I could contrast this with a uniform random sampling that shows that if users choose returned results randomly, over a sufficiently large number of queries we will still see a convergence towards the most popular songs. Mind you, the rate of convergence depends entirely upon how many results per query are shown to a user. The higher the number of results shown, the longer it will take for results to converge across nodes.

The question, then, is what it is exactly we want to demonstrate at the end of the day.

[awrgold]

The median % of nodes containing the most popular song per tag, over time. Right now, gossip rounds occur every 100 queries (globally) and each node gossips with 10 nodes per gossip round.

As we can see this grows logarithmically. (This is for a 100-node network)

[awrgold]

Updated notebook: https://github.com/awrgold/distributed-learn-to-rank/blob/main/Testing%20v1.1%20-%20Expanded%20Clicklog.ipynb

[synctext]

• Another thesis milestone: you have a 1000-people simulated graph. That is what you need for graduation level. 10k in-memory is obviously cooler :-)
  • wrap up with: new/enhanced/tweaked algorithm (compare with self-build basic algorithm)
  • wrap up with: amazing last grand experiment (e.g. compare ML to non-ML Cubit, 2007)
  • wrap up with: deployment to 10 users
  • Self-Question: how would an AI expert like Neil-York (or TBM) judge the merit of thesis?
• reading thesis
• Title
  • follow the latest hype, why do you not call it "AI on the information super highway"? 1990s term, now outdated.
  • "Web3" is the latest re-decentralise instantiation. Plus battle call for the forces against market concentration and growth of fragility.
  • P2P file sharing is soooo November 1999.
  • Local-first Unsupervised Learn-to-Rank for Web3
• introduction
  • Now its old-skool file sharing
  • Please do either AI (your core expertise, handy) or Web3 storyline
  • Suggestion: start with decentralised ML, bring in Cubit (May 2007) and how it has not yet matured beyond academic playground. You focus on the problem of bridging the reality gap, deploying this theory in the real world and validating correctness. So don't mention pure P2P, focus on mixed ML and decentralisation exclusively. Napster had no ML, so no need to distract the user with this.
  • This thesis merges two disjoint fields of science: system builder which originate for Operating Systems (System III, 1981) and AI people which invented backpropagation (1969)
  • We propose an extremely simple machine learning mechanism with surprising non-functional properties.

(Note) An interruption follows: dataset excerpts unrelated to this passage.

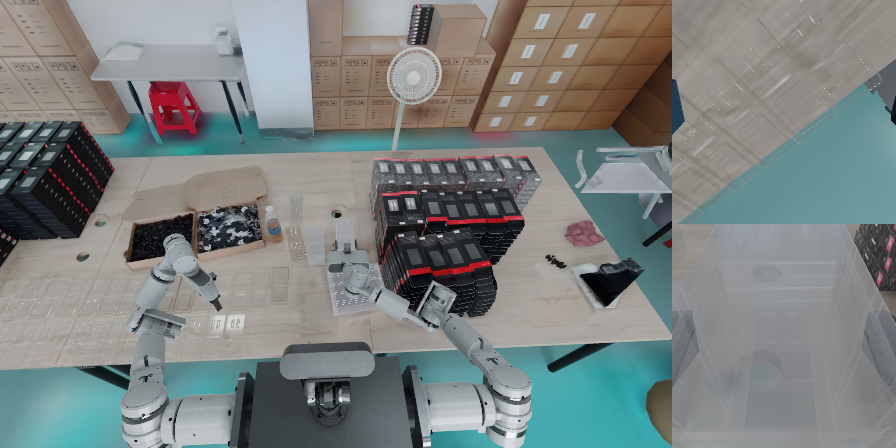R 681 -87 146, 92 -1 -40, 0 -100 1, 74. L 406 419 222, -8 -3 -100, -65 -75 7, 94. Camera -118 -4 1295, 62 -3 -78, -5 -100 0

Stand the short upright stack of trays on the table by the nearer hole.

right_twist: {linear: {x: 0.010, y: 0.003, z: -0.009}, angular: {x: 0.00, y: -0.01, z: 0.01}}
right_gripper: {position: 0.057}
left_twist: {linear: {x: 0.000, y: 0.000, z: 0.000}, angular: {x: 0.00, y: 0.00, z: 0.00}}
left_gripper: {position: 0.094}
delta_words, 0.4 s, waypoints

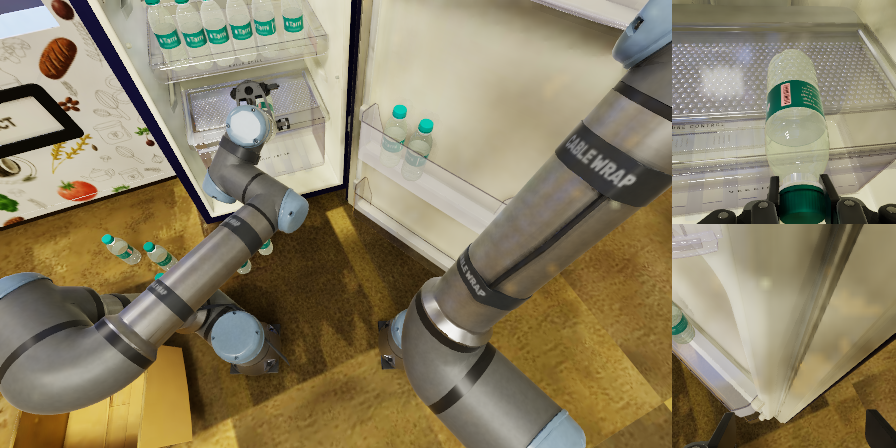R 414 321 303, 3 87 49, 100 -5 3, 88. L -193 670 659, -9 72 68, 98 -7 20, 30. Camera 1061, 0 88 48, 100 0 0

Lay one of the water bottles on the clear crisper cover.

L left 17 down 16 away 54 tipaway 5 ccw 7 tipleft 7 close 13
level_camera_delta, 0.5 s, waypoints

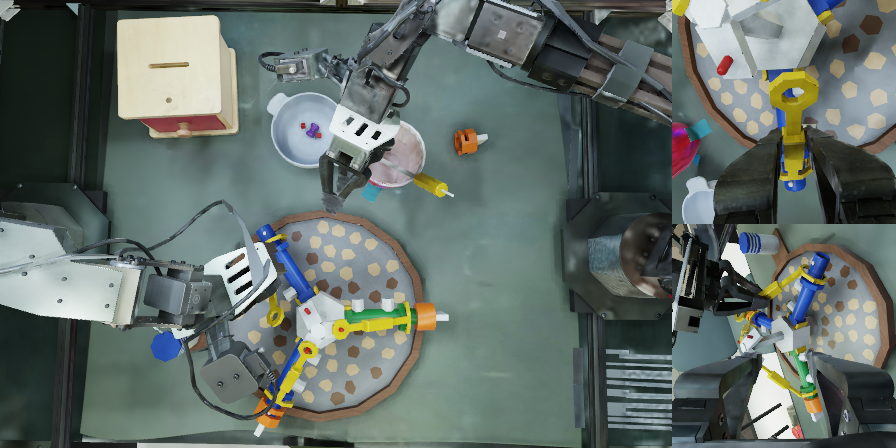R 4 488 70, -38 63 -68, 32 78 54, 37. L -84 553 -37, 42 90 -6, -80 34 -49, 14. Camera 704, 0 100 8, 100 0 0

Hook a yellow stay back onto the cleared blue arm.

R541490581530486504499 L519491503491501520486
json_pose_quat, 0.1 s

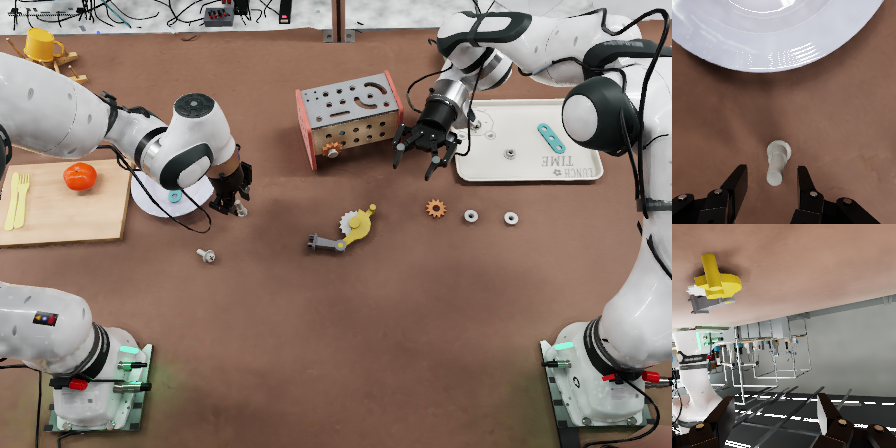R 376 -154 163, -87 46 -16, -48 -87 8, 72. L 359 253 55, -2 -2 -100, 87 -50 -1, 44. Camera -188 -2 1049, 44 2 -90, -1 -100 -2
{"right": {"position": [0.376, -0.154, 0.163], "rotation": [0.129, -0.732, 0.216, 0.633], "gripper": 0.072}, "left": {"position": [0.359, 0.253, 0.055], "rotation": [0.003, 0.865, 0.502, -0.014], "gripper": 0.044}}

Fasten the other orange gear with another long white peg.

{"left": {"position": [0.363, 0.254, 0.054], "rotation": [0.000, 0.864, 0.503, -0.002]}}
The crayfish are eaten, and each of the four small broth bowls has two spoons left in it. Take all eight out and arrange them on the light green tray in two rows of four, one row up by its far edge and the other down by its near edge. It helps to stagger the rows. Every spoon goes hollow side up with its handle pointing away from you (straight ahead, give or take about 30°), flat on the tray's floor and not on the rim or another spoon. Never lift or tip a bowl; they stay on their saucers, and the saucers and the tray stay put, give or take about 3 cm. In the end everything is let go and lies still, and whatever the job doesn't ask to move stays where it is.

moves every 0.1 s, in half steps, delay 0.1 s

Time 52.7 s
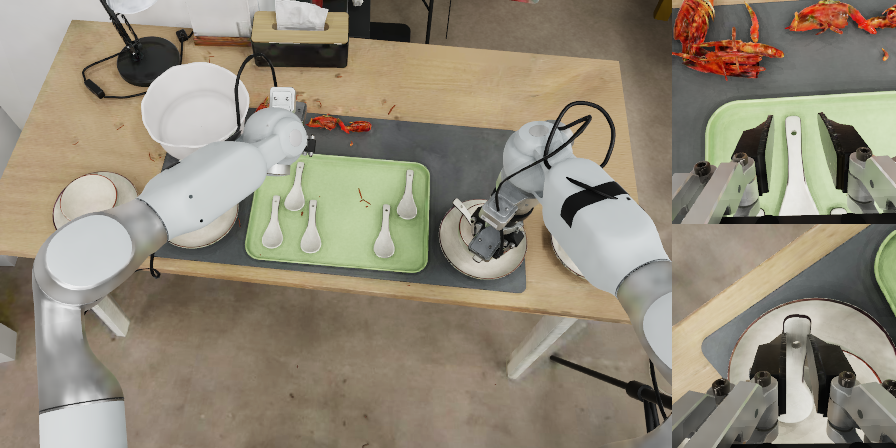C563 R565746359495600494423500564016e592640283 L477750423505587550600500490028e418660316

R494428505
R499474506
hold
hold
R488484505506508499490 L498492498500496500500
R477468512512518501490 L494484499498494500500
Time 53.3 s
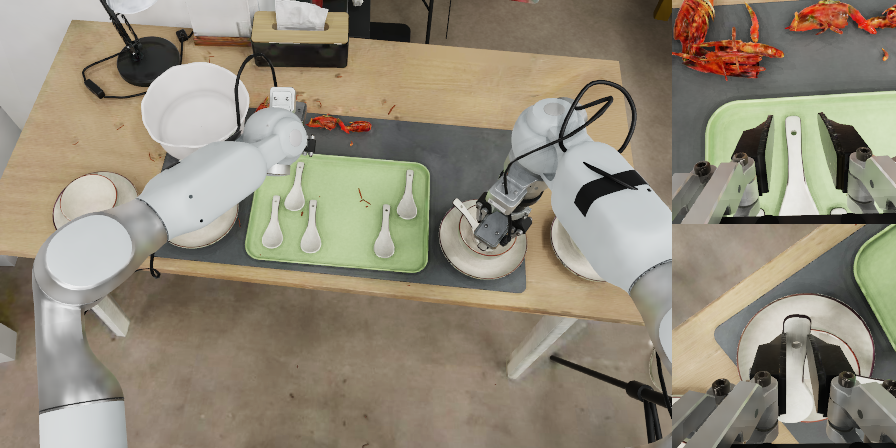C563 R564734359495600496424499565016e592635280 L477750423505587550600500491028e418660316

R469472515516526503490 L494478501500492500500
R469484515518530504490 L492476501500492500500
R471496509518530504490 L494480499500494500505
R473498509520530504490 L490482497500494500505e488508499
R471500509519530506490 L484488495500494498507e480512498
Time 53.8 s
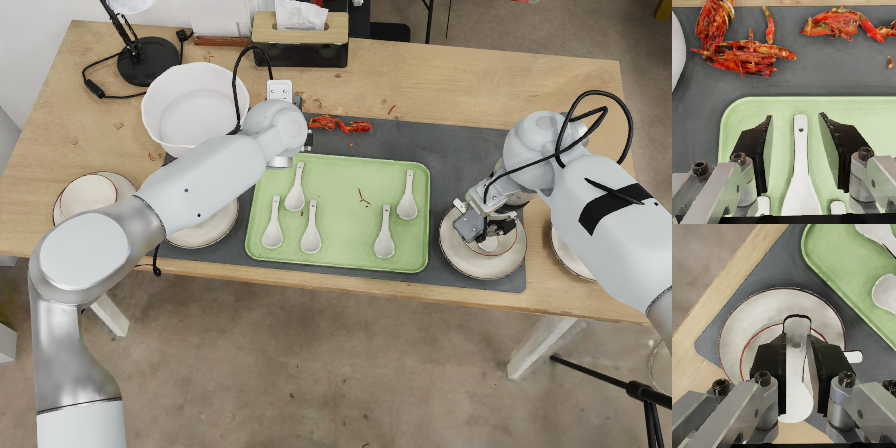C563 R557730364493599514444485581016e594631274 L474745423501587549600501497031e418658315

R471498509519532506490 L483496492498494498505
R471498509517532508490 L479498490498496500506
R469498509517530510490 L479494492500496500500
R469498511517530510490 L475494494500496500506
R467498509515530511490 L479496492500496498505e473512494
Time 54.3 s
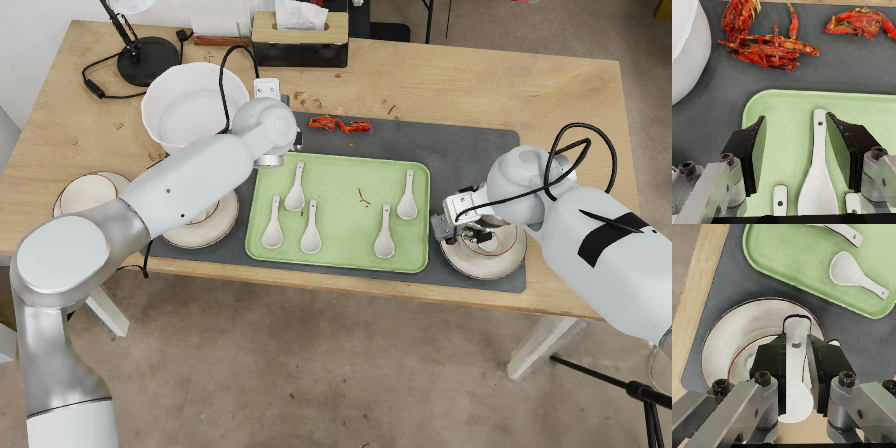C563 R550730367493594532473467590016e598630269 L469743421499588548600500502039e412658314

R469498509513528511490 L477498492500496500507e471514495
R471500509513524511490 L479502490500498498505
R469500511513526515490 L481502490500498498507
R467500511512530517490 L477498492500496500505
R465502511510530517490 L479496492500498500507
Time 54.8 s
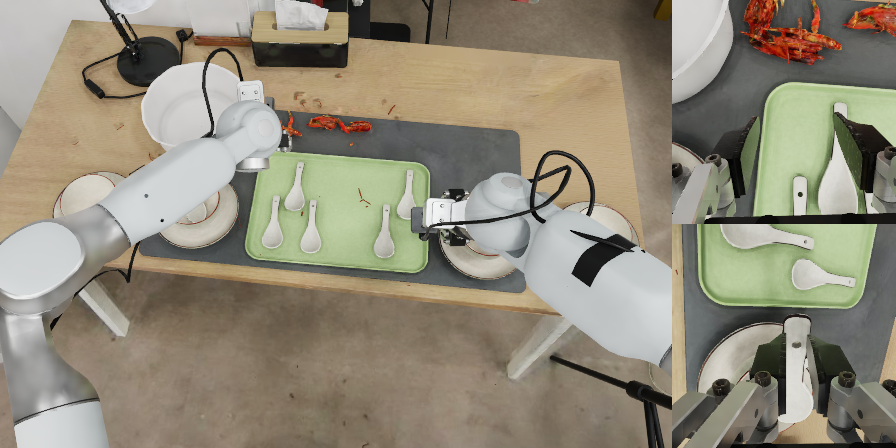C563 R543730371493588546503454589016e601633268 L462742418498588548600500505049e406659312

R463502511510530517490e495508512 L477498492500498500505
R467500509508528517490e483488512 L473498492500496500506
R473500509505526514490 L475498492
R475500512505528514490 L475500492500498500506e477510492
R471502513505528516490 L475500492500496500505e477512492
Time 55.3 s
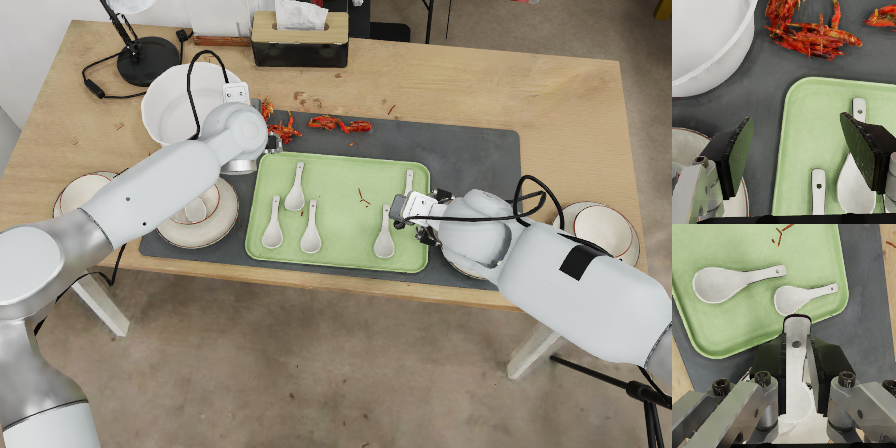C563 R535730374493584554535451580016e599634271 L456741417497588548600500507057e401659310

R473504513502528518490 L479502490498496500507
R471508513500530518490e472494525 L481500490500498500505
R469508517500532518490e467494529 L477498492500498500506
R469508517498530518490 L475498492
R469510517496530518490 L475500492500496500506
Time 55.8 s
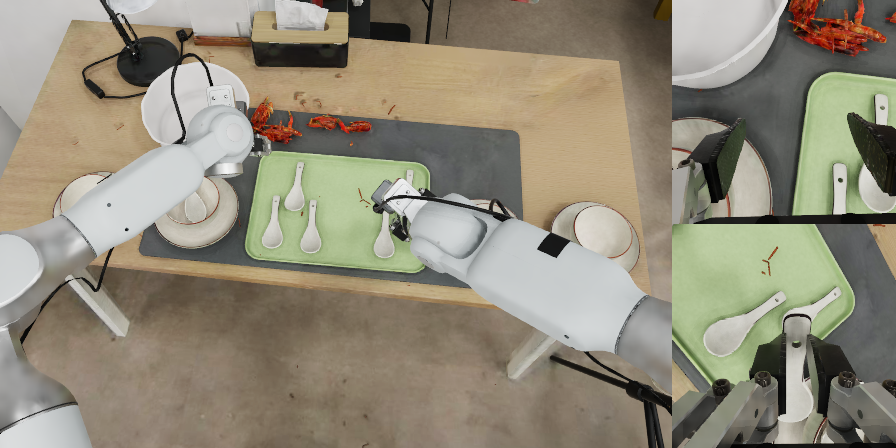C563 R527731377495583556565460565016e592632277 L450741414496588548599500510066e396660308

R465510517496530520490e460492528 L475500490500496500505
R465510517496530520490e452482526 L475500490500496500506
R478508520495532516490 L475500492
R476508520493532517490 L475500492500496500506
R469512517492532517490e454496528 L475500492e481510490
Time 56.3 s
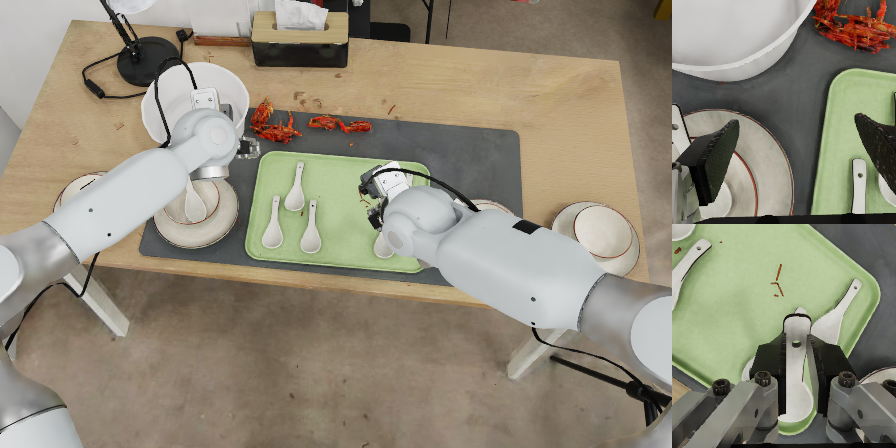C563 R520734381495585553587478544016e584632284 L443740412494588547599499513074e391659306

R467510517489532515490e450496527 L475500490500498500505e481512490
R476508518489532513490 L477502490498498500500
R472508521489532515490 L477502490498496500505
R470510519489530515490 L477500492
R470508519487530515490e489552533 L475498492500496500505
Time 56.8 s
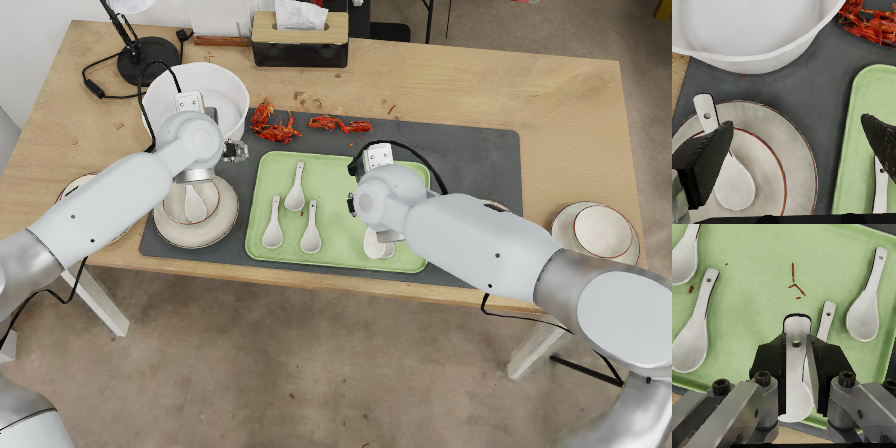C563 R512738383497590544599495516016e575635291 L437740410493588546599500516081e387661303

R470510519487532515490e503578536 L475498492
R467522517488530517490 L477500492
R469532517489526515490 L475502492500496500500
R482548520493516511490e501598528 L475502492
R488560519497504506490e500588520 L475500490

We aim to seed the field of social-responsible AI with a proven correct starting point. Our work is deliberately as-simple-as-possible to enable human comprehension. This enables us to deploy this technology, observe behaviour in the real world, measure the real-world performance and verify its correct operation. Our secondary goal is to craft the minimal viable starting point for further research by enabling cost/benefit analysis of complexity on top of our basic fully functional skeleton.
  • Figure 1: unification of scientific fields with their decades of evolution
  • superpretentious: all the big stuff below flows from left to right. With "this thesis" as the DAG end-point
  • AI - 1969: Backpropagation {more ML}, Distributed Machine Learning (2012)
  • OS - 1981: System III; UUCP (1979); Napster (1999); Tribler (2005)
  • Mobile - Infopad Berkley (1992), Wifi-Direct (2008), Local-first (2019)
  • Search - PageRank (19..)...{insert more} Cubit (May 2007)
  • Ethics - electronic privacy (1992), web privacy (Tor 2001), social reponsible AI (2021)
• "III. APPROACH"
  • Rename section: Architecture of ??"AndrewSearch"??
  • ClickLog centric storyline. Remove platform talk
  • Example ClickLog snippet/Figure
  • ClickLog and then brief tutorial on how that empowers leaderless fully decentralised search. No single-point-of-failure,
  • "III.A Unsupervised Ranking Model": compress to 50% of size, less bachlor level, add citations, ?add a magic classic formula?.
  • "Fig. 3. Clicklog" either "user issued query" or "user entered search term". Be as clear as possible here.
• Experiments and performance evaluation
  • To re-do all this coding from scratch: 2 weeks of effort
  • Estimate to redo all this coding from scratch and use Kotlin data structures: months. Github co-pilot experiment..
  • Estimate when using a mature library with basic tutorial 3 weeks??? Use https://github.com/holgerbrandl/krangl ??? Their data model docs
  • Second trivial validation experiment idea
  • the goal of this second experiment is to demonstrate the personalisation feature of our skeleton algorithm GoldML.
  • We use 6 disco songs and 4 opera aria's to obtain two district user profiles. The behaviour we desire of our algorithm is that a single search and click will gravitate our next relevance ranking into either disco or aria.
  • For the 10 items we also have ...
  • The following graph shows that ...
  • TODO: "think of a minimal experiment which demonstrates beyond the shadow of a doubt that your as-simple-as-possible algorithm has personalisation "

[awrgold]

Result for 1000 nodes. As the network grows large, the growth rate slows dramatically

[awrgold]

I was told to toot my own horn in public here

[awrgold]

Another thesis milestone: you have a 1000-people simulated graph. That is what you need for graduation level. 10k in-memory is obviously cooler :-)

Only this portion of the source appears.